Here we combine the most complete bird phylogeny32 and a comprehensive global data set of the diets of the world’s bird species (ref. 31, updated with ref. 37) to investigate the potential effect of different diets on the speciation and extinction rates of birds, and the evolutionary transition rates between all dietary guilds. Given that shifts to new diets result in different ways of interacting with the environment8,38, and that such shifts might also affect the degree of specialization within a given lineage9,21,39, we hypothesize that the evolution of different diets in birds will result in distinct speciation, extinction and transition dynamics. Even though a simple classification of diet has been shown to affect diversification rates of mammals, (for example, ref. 9), we know virtually nothing about the macroevolutionary effects of diet on such diverse groups of vertebrates such as birds where we have a more refined dietary categorization. Hence, investigating the role of diet on bird diversification will not only allow us to understand its effect on this extremely diverse lineage but also help us to begin evaluating how general the observed effects of diets are for macroevolutionary dynamics across tetrapods.

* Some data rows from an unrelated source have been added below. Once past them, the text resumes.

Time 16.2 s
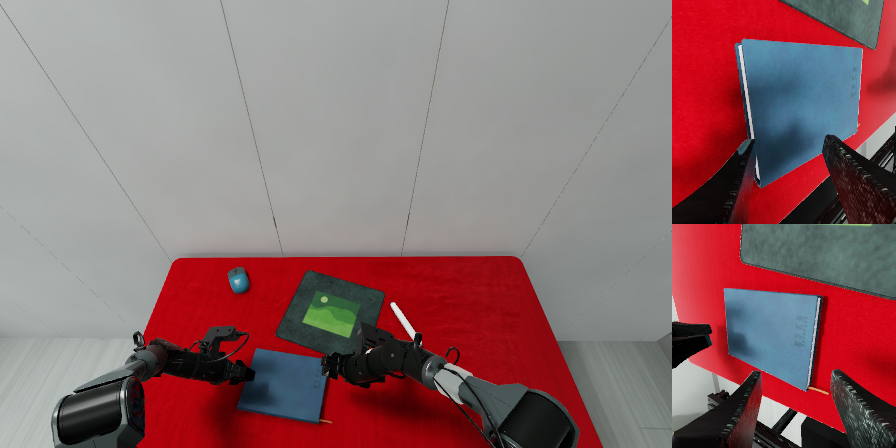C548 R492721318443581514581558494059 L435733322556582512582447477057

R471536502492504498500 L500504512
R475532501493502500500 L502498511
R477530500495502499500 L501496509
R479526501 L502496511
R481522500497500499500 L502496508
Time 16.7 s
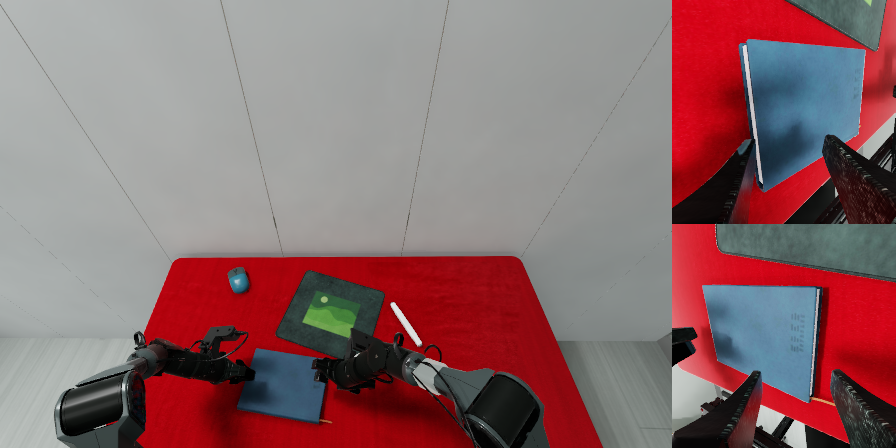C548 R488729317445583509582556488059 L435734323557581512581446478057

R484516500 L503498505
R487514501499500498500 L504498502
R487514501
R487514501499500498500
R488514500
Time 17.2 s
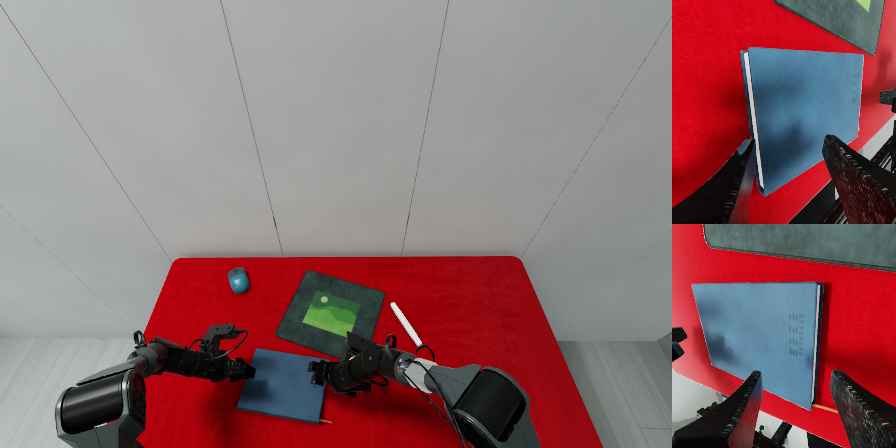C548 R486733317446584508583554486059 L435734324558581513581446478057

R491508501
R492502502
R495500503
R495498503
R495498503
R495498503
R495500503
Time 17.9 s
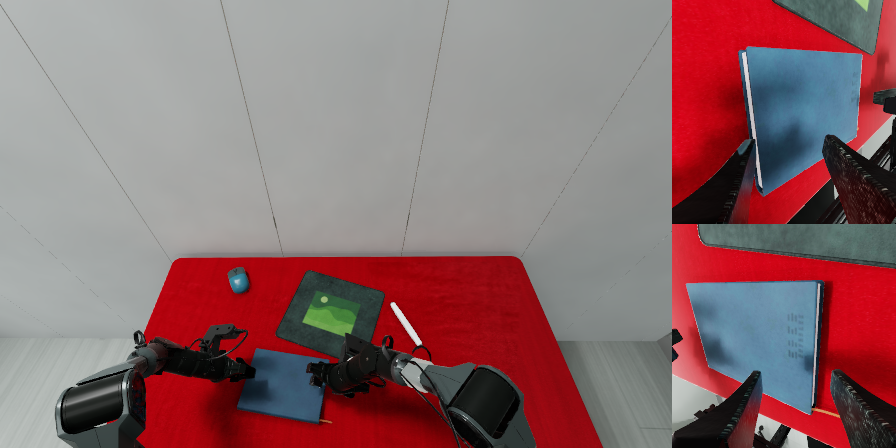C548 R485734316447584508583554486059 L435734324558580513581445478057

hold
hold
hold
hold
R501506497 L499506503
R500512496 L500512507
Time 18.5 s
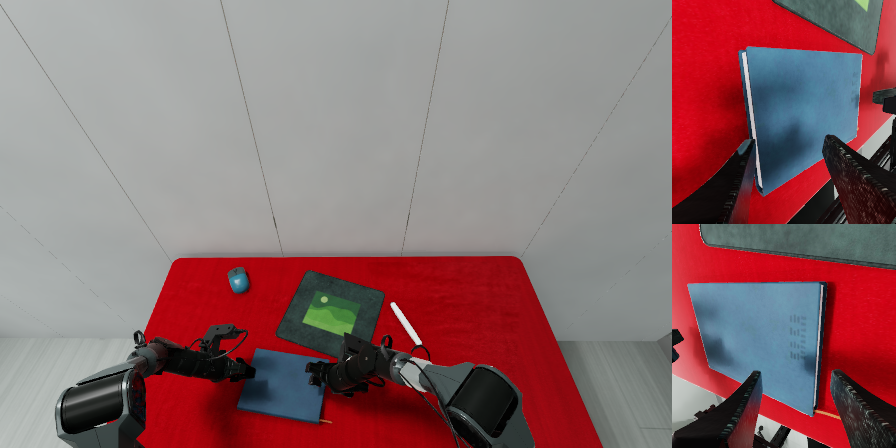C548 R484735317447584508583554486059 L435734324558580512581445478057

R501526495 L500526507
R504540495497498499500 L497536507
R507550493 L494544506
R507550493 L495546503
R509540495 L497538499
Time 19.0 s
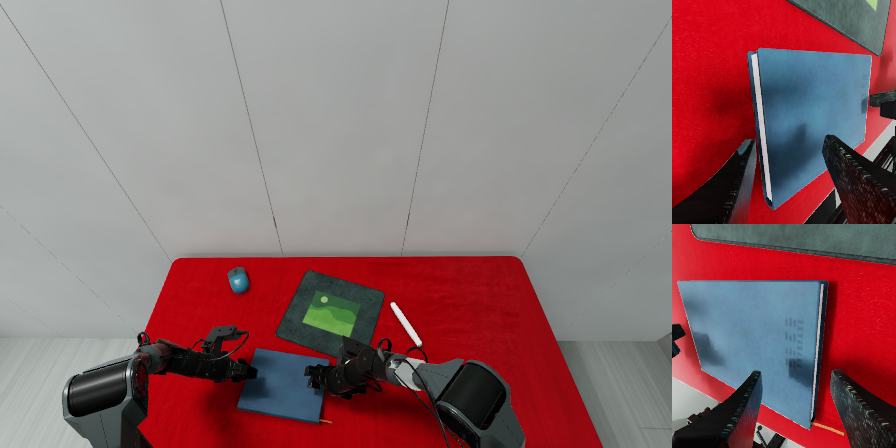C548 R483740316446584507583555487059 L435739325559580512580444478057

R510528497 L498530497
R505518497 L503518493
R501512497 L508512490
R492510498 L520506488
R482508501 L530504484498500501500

For our analyses, we assigned each species to a different dietary guild based on its main diet (at least 50% of one particular food type; see also Supplementary Fig. 10 and Supplementary Note 1) for a sensitivity analysis regarding this dietary classification. When no item comprised more than 50% of the whole diet or if a given species consumed two food types equally, then it was considered an omnivore. By following this categorization we grouped species into carnivores, frugivores, granivores, herbivores, insectivores, nectarivores, omnivores, piscivores and scavengers. We then fitted Multiple State Speciation and Extinction (MuSSE) models in a Bayesian framework for 200 randomly sampled phylogenetic trees to incorporate phylogenetic uncertainty, and used the posterior distributions of diversification and transition rates to infer the relationship between diet and diversification (see also Supplementary Material for model testing, adequacy tests and sub-clade analysis). In addition, we used network analysis to further quantify the evolutionary diet transitions among guilds and a principal component analysis (PCA) of diet scores to assess the multidimensional similarity of diets. Our results indicate that dietary habits have influenced the diversification dynamics of birds, with omnivores experiencing higher extinction, lower speciation, and with transition rates being substantially higher into omnivores than into any other guild.


Dietary guilds

Bird species are not equally distributed among dietary guilds. Both the total number of species and the phylogenetic signal strength differs among guilds (Table 1). This suggests that different dietary guilds might in fact have different diversification dynamics. The three most common dietary guilds are insectivores (55%), omnivores (12%) and frugivores (12%), and the least common is the scavenger guild (0.3%). Below we exclude scavengers from the results and discussion because their diversification rates were poorly estimated due to small sample size (33 species grouped in a few lineages such as New World and Old World vultures, some crows and a few phylogenetically isolated species). In general, all dietary habits seem to have multiple origins in Aves. However, there are at least two distinct evolutionary conservatism patterns in diets across the bird tree of life. Whereas omnivores are largely spread randomly across the bird phylogeny, all other dietary guilds are phylogenetically clustered to some extent (Table 1 and Supplementary Figs 1–9).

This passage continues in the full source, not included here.